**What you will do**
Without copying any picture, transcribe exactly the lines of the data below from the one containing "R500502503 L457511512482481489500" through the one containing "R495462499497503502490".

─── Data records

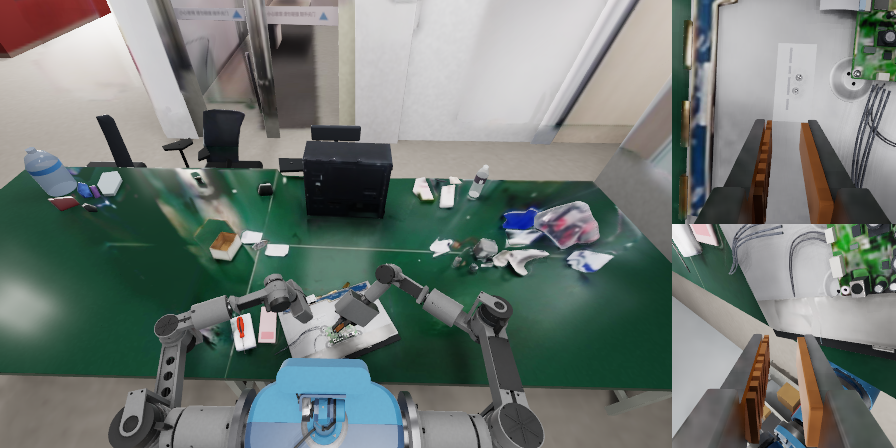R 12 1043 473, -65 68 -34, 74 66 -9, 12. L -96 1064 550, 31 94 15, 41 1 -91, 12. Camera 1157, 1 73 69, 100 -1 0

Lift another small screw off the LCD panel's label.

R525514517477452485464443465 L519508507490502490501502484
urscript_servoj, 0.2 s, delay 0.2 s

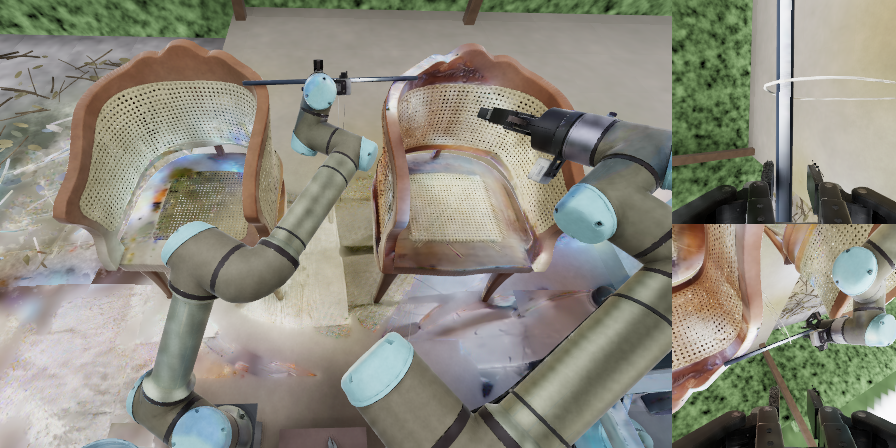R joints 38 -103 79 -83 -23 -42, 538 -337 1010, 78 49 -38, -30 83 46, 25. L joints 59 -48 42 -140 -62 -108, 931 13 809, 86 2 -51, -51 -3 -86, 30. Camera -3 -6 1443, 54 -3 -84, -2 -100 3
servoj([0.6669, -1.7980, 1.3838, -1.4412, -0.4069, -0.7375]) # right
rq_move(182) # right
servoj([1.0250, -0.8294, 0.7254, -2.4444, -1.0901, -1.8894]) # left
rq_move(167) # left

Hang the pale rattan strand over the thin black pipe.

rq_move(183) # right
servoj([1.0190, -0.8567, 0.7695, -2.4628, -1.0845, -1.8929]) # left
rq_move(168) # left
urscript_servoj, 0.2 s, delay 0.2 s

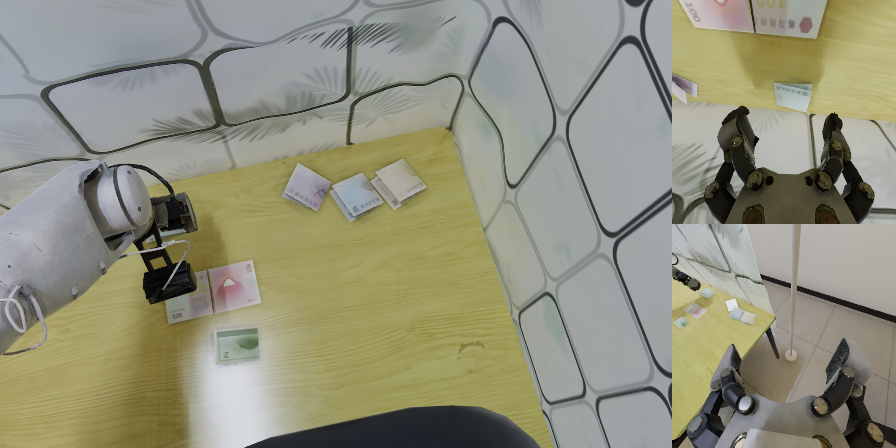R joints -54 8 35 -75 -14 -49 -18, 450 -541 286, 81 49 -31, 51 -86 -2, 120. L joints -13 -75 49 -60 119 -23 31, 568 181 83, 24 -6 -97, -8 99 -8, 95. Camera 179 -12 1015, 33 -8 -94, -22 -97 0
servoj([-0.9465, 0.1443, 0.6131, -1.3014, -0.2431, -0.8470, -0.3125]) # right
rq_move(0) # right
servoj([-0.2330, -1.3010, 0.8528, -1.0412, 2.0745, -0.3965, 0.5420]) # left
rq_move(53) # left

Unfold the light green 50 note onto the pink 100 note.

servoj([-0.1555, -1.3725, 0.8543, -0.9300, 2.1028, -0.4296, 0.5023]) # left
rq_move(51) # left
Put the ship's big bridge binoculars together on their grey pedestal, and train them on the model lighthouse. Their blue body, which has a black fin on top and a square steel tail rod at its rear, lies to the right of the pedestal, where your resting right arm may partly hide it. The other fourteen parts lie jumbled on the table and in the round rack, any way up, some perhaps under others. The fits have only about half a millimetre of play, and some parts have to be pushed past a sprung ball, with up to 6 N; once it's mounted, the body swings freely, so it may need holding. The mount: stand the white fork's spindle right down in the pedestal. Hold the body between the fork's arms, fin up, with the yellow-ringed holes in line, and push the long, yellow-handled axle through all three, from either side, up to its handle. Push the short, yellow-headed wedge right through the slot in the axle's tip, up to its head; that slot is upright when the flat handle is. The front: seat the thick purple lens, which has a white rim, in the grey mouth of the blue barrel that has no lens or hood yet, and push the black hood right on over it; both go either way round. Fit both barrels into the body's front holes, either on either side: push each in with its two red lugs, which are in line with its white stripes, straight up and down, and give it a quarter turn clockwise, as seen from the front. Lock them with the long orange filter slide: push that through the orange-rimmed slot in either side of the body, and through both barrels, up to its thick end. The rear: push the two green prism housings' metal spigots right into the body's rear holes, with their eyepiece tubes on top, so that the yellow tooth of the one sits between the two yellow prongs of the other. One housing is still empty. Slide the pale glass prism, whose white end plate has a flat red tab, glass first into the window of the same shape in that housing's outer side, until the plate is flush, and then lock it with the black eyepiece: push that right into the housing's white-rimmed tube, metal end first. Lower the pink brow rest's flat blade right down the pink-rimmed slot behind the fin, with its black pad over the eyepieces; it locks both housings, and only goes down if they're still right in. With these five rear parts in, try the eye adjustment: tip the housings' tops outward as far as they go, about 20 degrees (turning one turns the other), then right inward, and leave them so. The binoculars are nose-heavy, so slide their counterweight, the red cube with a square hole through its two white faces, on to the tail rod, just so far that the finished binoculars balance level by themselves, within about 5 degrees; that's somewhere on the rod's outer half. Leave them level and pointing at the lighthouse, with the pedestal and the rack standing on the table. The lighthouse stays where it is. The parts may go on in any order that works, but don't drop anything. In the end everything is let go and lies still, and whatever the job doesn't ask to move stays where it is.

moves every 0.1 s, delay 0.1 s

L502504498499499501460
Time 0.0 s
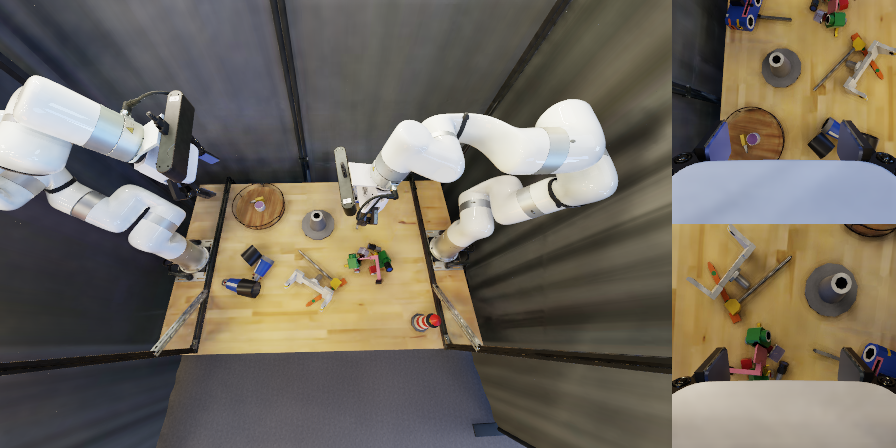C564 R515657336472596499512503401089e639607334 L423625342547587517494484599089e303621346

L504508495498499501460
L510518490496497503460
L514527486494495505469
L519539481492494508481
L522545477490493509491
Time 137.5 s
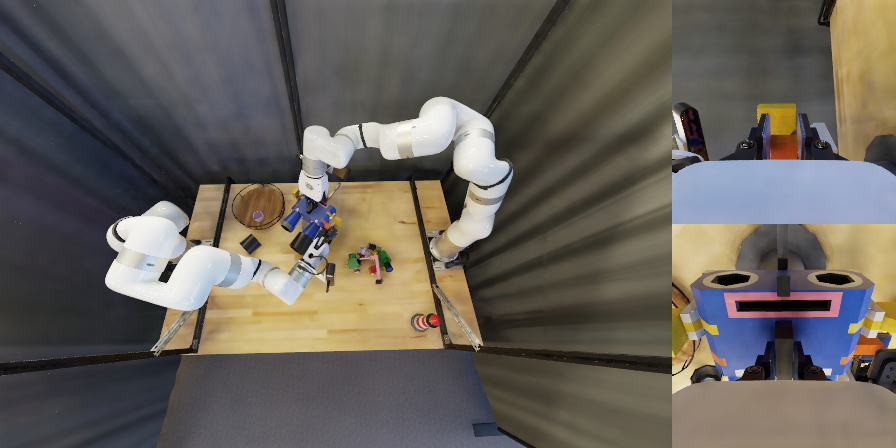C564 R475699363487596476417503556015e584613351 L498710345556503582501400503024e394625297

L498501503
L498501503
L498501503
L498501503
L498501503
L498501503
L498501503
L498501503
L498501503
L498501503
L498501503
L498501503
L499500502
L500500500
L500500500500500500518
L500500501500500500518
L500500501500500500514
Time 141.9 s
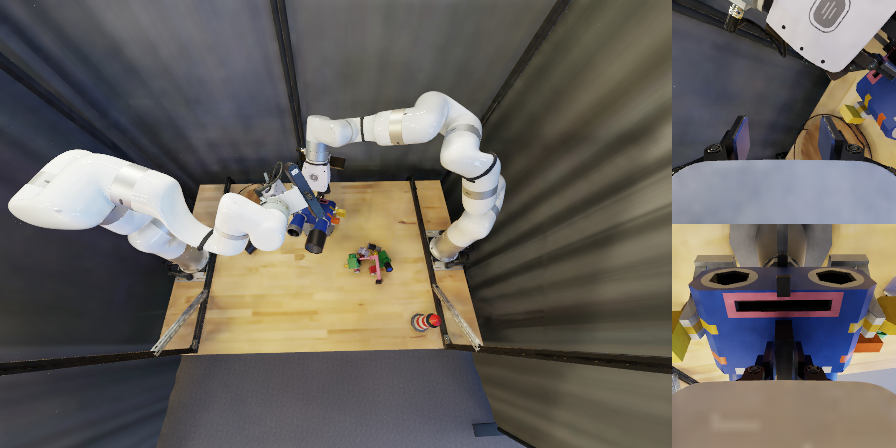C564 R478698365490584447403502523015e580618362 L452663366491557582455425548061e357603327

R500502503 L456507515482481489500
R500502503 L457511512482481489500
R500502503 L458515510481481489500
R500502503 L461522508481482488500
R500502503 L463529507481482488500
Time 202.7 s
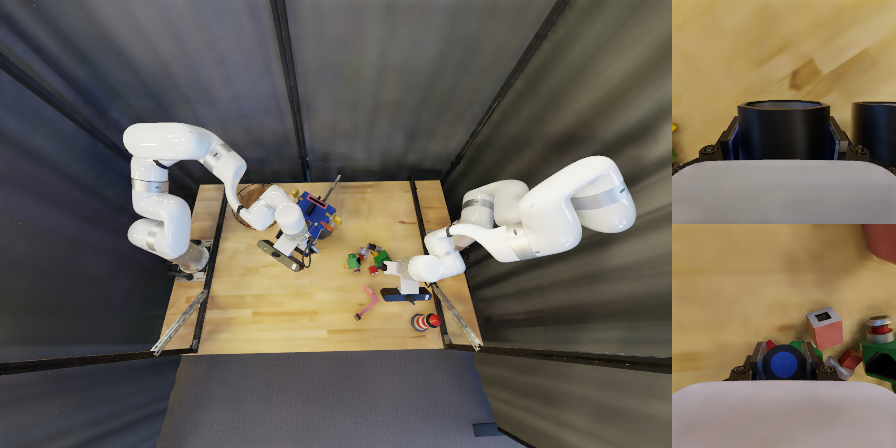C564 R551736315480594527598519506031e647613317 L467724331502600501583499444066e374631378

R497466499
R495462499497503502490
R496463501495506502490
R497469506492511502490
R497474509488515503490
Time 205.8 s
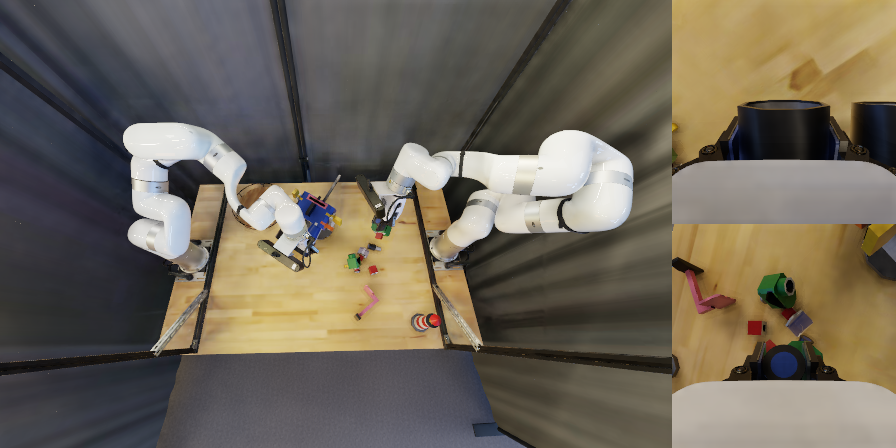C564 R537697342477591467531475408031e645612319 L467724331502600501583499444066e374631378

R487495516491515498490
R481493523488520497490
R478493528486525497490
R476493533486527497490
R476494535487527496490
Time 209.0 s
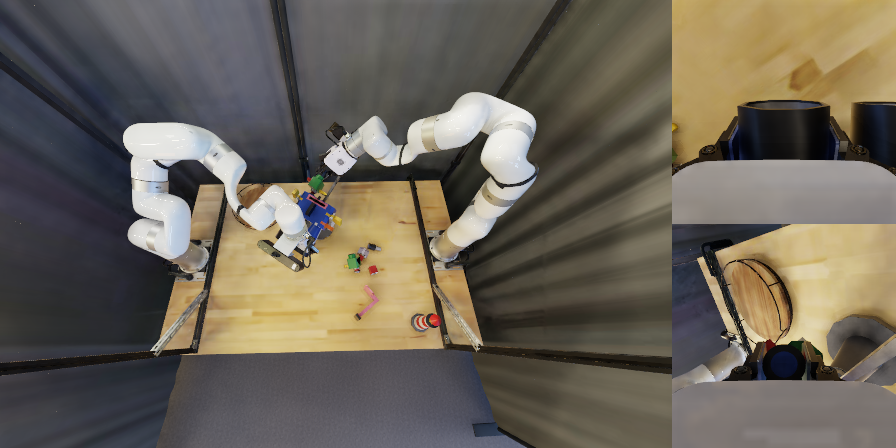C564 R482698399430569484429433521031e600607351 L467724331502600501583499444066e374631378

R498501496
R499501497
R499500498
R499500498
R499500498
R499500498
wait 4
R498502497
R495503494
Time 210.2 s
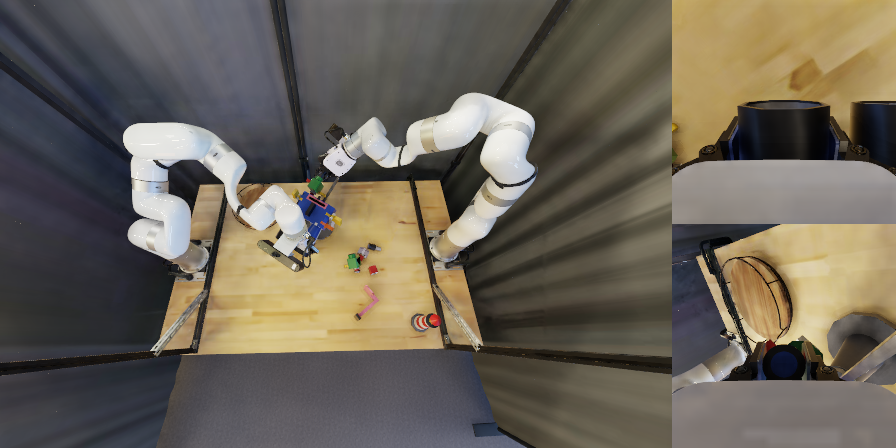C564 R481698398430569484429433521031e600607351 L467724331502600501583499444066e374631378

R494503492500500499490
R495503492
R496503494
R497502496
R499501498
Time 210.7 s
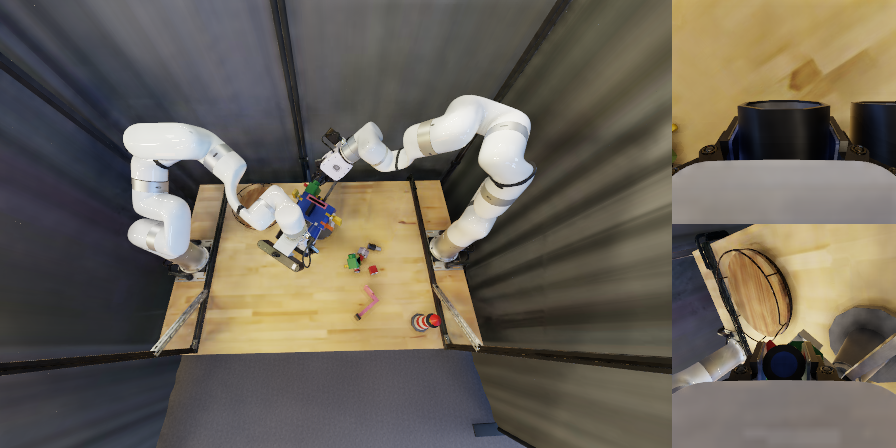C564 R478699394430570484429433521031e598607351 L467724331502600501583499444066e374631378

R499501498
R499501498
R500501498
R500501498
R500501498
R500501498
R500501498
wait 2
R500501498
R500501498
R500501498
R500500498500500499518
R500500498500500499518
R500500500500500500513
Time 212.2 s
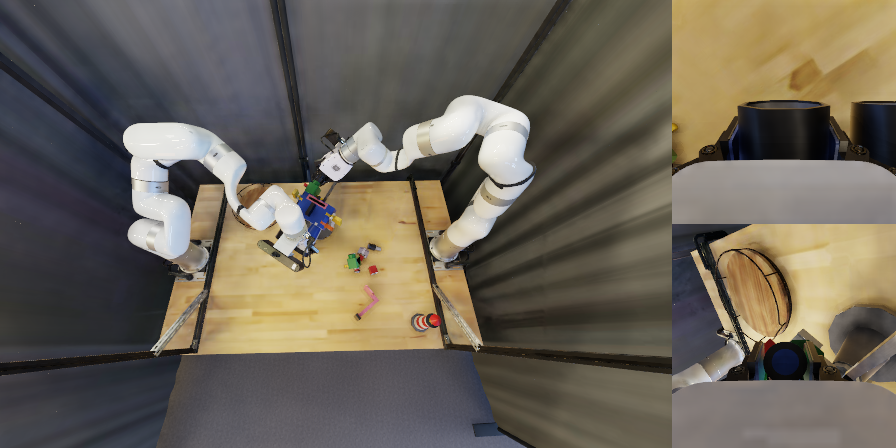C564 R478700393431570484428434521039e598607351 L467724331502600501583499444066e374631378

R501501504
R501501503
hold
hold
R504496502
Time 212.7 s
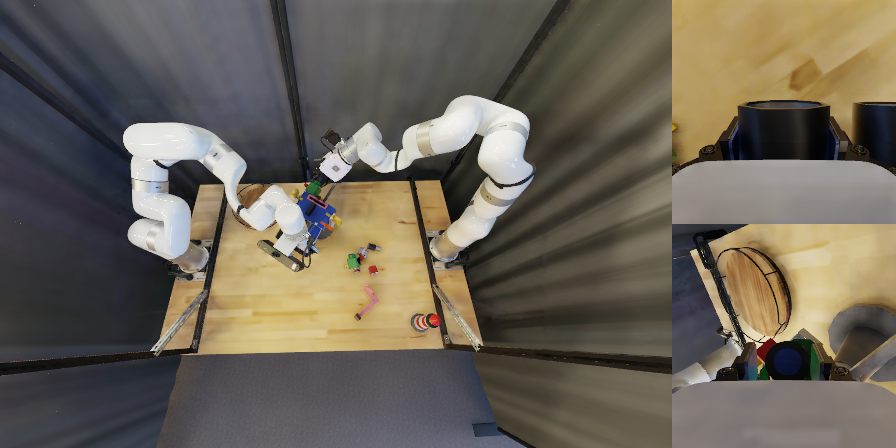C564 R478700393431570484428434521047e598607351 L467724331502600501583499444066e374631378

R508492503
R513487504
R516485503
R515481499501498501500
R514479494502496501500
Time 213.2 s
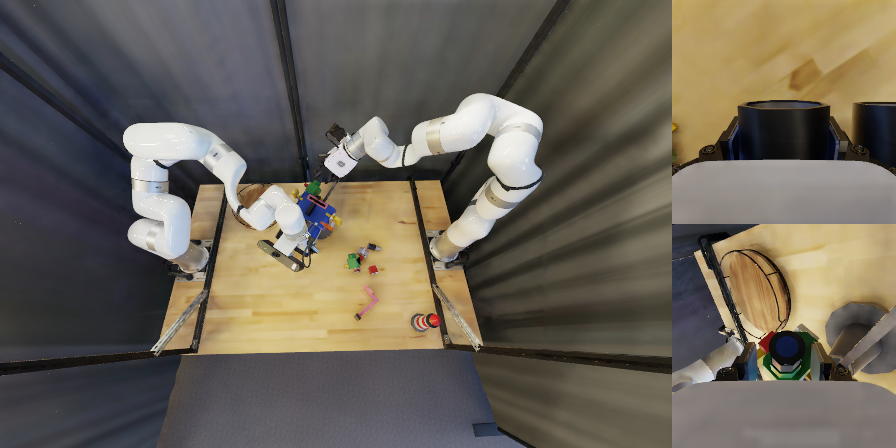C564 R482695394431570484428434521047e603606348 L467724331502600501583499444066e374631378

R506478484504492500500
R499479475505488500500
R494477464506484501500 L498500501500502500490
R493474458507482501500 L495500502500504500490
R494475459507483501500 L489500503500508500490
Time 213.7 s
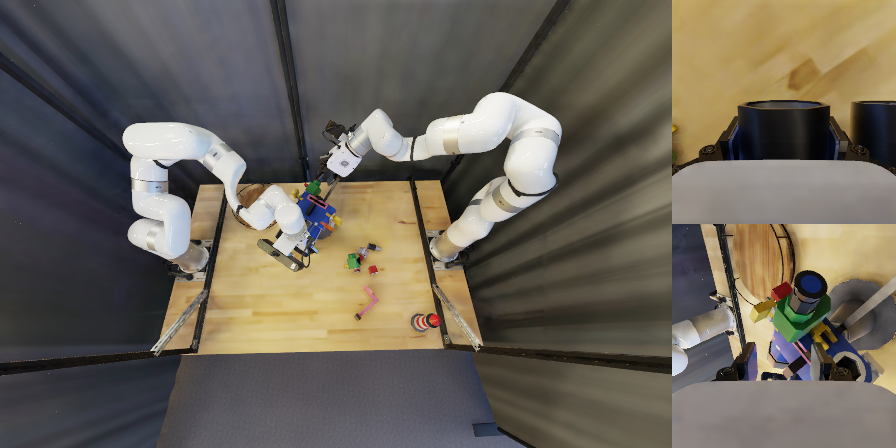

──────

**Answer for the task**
R500502503 L457511512482481489500
R500502503 L458515510481481489500
R500502503 L461522508481482488500
R500502503 L463529507481482488500
Time 202.7 s
C564 R551736315480594527598519506031e647613317 L467724331502600501583499444066e374631378

R497466499
R495462499497503502490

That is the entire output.